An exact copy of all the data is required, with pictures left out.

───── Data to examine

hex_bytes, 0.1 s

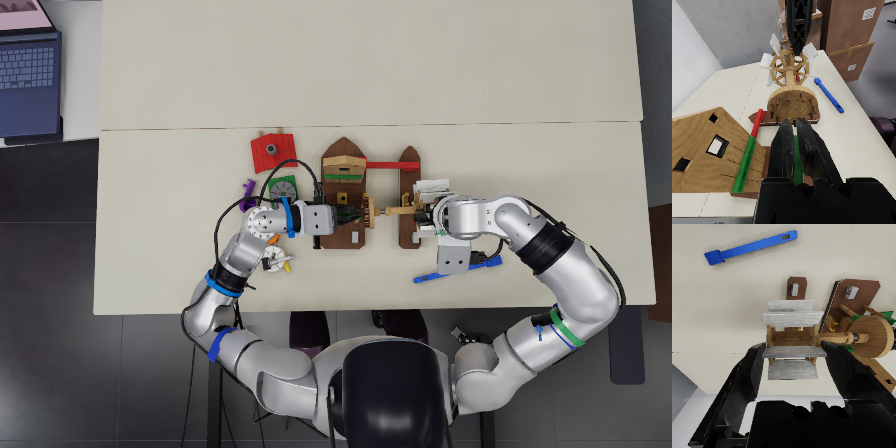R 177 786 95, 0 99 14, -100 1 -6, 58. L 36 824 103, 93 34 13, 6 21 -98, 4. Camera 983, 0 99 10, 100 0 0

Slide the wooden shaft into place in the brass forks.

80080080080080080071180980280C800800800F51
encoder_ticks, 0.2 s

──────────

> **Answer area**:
hex_bytes, 0.1 s

R 177 786 95, 0 99 14, -100 1 -6, 58. L 36 824 103, 93 34 13, 6 21 -98, 4. Camera 983, 0 99 10, 100 0 0

Slide the wooden shaft into place in the brass forks.

80080080080080080071180980280C800800800F51
encoder_ticks, 0.2 s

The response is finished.